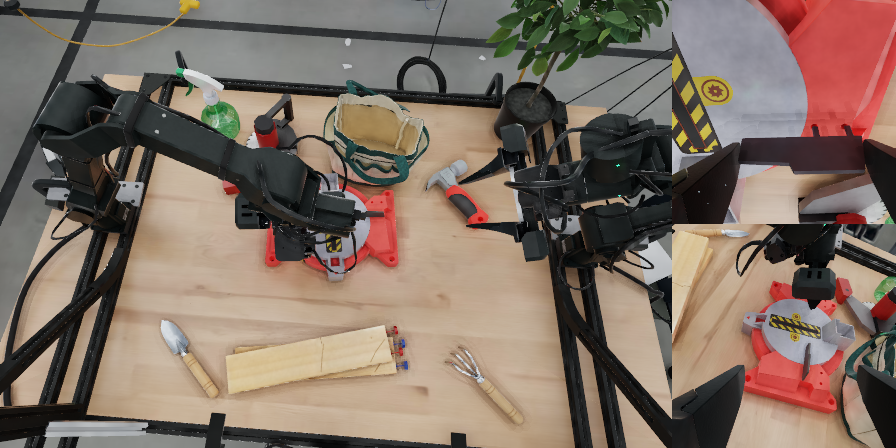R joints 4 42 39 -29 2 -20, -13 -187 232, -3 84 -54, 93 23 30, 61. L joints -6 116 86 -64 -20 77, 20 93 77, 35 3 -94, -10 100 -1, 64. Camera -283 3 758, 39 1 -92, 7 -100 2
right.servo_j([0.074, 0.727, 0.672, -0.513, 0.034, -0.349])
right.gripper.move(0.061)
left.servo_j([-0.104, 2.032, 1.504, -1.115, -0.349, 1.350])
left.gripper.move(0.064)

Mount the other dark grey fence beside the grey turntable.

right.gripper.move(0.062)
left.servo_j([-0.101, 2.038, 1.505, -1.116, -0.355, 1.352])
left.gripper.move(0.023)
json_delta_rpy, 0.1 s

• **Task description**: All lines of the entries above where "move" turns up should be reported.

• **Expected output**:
right.gripper.move(0.061)
left.gripper.move(0.064)
right.gripper.move(0.062)
left.gripper.move(0.023)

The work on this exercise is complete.